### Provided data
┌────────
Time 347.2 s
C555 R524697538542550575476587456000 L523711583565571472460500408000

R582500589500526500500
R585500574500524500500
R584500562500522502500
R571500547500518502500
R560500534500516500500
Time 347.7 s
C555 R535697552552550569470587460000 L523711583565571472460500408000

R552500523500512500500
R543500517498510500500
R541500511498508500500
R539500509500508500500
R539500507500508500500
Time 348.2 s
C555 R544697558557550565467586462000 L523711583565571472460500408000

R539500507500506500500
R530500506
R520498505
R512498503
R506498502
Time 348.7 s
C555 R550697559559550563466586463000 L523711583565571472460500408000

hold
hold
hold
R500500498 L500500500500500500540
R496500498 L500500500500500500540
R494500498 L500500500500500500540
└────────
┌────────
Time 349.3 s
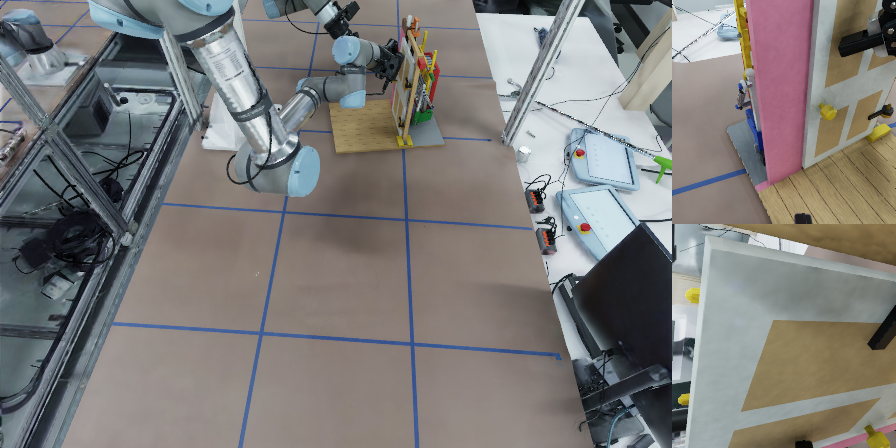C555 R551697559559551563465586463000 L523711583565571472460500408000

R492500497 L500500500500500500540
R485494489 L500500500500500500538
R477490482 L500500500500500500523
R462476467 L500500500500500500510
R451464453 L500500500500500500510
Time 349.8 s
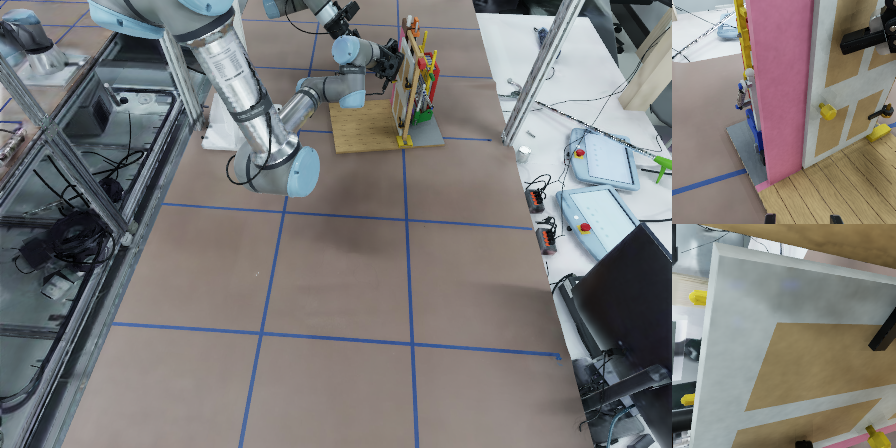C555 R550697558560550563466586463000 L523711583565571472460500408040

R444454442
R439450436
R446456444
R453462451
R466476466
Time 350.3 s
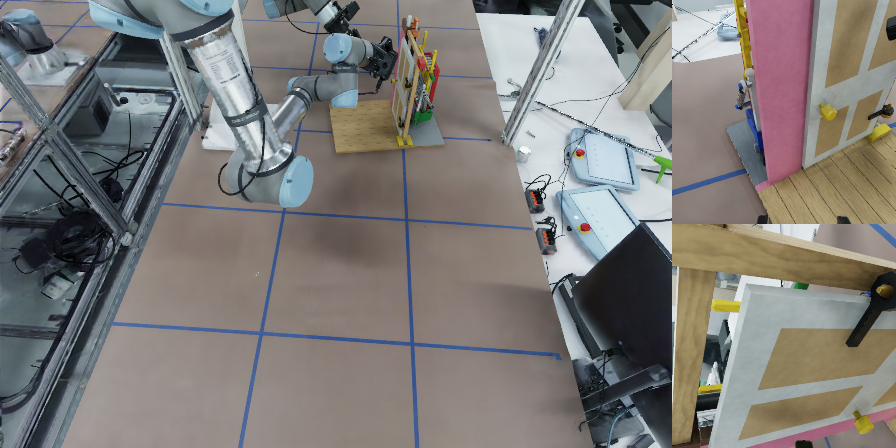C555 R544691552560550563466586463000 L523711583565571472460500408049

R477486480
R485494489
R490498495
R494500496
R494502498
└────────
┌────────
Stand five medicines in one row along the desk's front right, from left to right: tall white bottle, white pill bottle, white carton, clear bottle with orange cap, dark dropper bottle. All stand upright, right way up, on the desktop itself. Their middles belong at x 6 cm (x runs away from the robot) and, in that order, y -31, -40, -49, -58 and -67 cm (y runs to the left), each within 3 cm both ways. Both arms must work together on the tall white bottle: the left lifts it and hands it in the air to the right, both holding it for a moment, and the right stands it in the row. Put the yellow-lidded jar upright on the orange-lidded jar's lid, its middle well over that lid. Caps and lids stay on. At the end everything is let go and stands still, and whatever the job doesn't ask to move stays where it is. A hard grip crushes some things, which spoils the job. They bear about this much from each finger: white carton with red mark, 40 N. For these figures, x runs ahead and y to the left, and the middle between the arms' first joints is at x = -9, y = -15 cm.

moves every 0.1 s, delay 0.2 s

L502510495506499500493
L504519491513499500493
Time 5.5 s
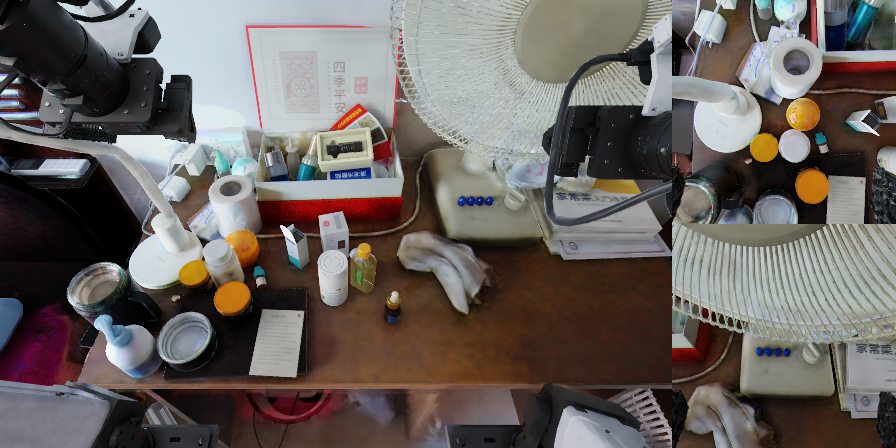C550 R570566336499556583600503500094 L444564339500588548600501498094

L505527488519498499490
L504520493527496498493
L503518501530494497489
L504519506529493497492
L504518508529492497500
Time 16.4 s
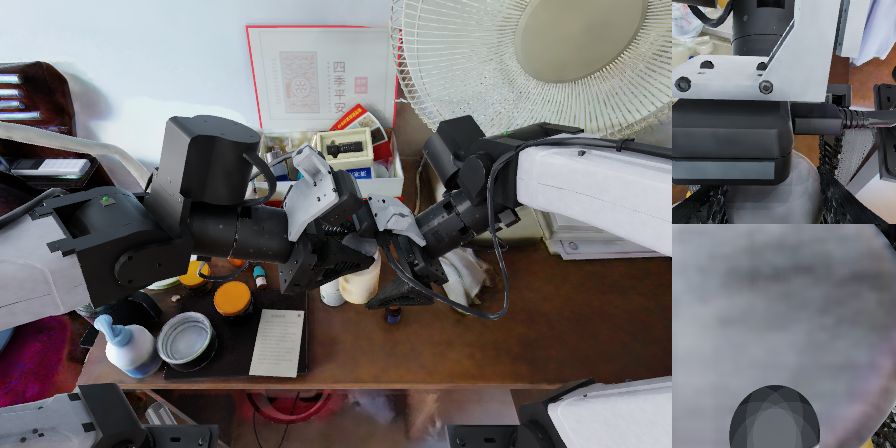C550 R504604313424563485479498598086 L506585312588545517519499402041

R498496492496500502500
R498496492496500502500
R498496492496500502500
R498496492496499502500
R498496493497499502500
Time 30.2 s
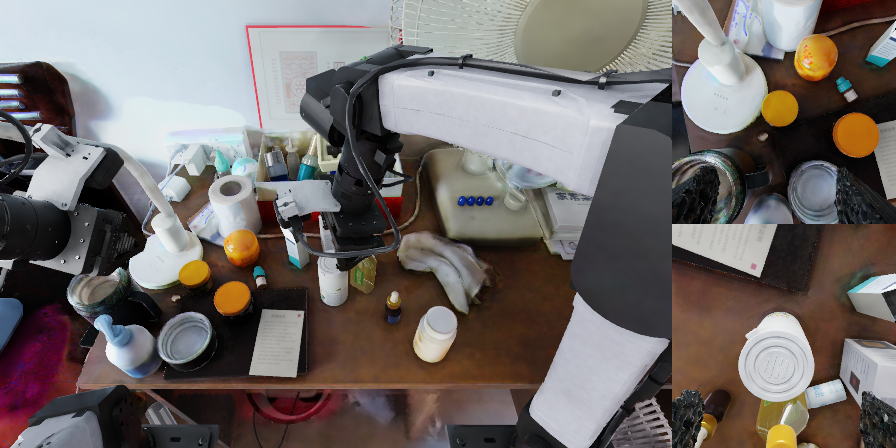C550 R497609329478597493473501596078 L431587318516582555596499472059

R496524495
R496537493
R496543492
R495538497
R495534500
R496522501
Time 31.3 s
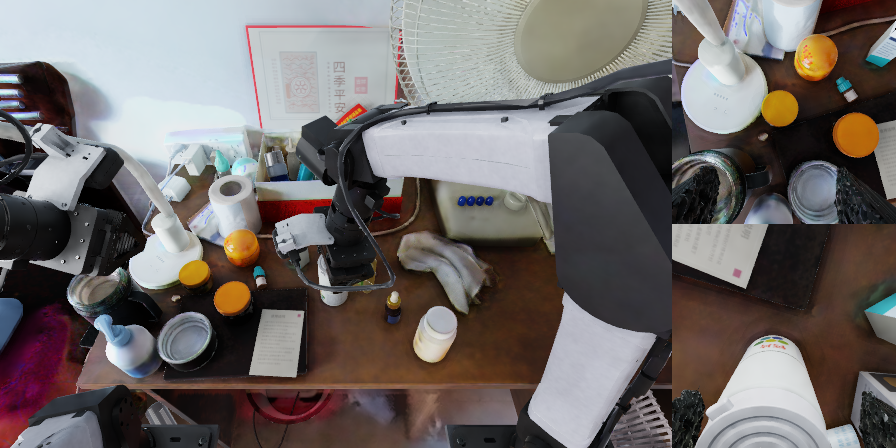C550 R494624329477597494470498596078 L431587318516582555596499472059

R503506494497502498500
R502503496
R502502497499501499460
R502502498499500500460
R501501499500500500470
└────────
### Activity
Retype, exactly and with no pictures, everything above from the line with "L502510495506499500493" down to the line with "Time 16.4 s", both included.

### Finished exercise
L502510495506499500493
L504519491513499500493
Time 5.5 s
C550 R570566336499556583600503500094 L444564339500588548600501498094

L505527488519498499490
L504520493527496498493
L503518501530494497489
L504519506529493497492
L504518508529492497500
Time 16.4 s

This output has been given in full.